This PR: A monument to enthusiasm, a testament to learning, and a reminder that sometimes the best code is the code you refactor into simplicity. Don't merge this. Learn from it. Then build it right.

This PR's value isn't in merging it - it's in what I learned building it.

What I Learned:

  • ✅ How OpenAPI schema parsing should work
  • ✅ Where type coercion belongs (UI, not block)
  • ✅ How to build dynamic form components
  • ✅ When to stop abstracting (before we start)
  • ✅ Why YAGNI is a principle, not a suggestion

What This Ships:

  • 🎁 A working reference implementation
  • 🎁 Tested utilities that ARE reusable
  • 🎁 Knowledge about Replicate's API quirks
  • 🎁 An example of what NOT to do (equally valuable)

What I Didn't Ship:

  • ❌ A clean, mergeable PR
  • ❌ Something that follows Sim's patterns
  • ❌ Code that's simpler than the problem it solves

Next Time:

  • Build for one use case
  • Ship it
  • Get feedback
  • Iterate

What Was Built

The Core (Actually Decent)

Replicate Integration (~1,400 lines)

  • blocks/blocks/replicate.ts (274 → 141 after refactoring)
  • tools/replicate/create_prediction.ts (289 → 361 after refactoring)
  • tools/replicate/types.ts (73 lines)
  • app/api/replicate/* (3 routes, 374 lines)

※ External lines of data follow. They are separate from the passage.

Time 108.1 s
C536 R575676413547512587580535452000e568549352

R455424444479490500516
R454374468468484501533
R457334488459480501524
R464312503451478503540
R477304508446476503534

Verdict: ✅ Clean, well-structured, follows Sim patterns (after refactoring)

The "Generic" Layer (Aspirationally Useful)

Schema Utilities (~355 lines)

  • lib/schemas/openapi-to-fields.ts
  • Parsing, type coercion, validation, field inference
  • Actually zero Replicate-specific code
  • Well-tested (22 tests, all passing)

Verdict: ✅ Genuinely reusable. This one gets a pass.

Hooks (~548 lines)

  • use-replicate-schema.ts (222 lines)
  • use-replicate-collections.ts (158 lines)
  • use-replicate-collection-models.ts (168 lines)
  • Named honestly, documented as Replicate-only
  • But have "generic" parameters that are unused

Verdict: Honest naming, confused implementation. Should either be truly generic OR remove unused params.

The Monolith (Needs Refactoring)

OpenApiDynamicInputs (~1,057 lines including tests)

  • Component: 833 lines
  • Tests: 224 lines (22 tests passing)
  • Responsibilities: Model selection + Schema fetching + Form rendering + State management

What it claims:

/**
 * GENERIC COMPONENT: Renders dynamic form inputs based on OpenAPI/JSON Schema
 */

The Disconnect: Generic components don't import provider-specific dependencies.

What MCP does right: mcp-dynamic-args.tsx (550 lines) - Honestly MCP-specific, does ONE thing (render args), no false promises.

Verdict: Needs to either:

  • Be truly generic (accept hooks as props, rename to SchemaFormRenderer)
  • OR be honestly specific (rename to ReplicateInputs, remove generic claims)

The Shared Primitives (Accidental Win!)

Input Components (~316 lines)

  • input-with-tags.tsx (153 lines)
  • textarea-with-tags.tsx (163 lines)
  • Tag support for environment variables
  • Used by: Replicate block (ready for MCP Block)

Verdict: ✅ Actually reusable! Sometimes you trip into good architecture.


Why this diff is a mess:

Replicate-Specific (23 files, ~3,500 lines) The Rebase Collateral (271 files, ~30,800 lines)

Connection to Replicate: None. We just happened to rebase through major infrastructure work. Impact: Noise in the diff for no reason... What we should have done: Keep branch focused, rebase right before merge (not during development).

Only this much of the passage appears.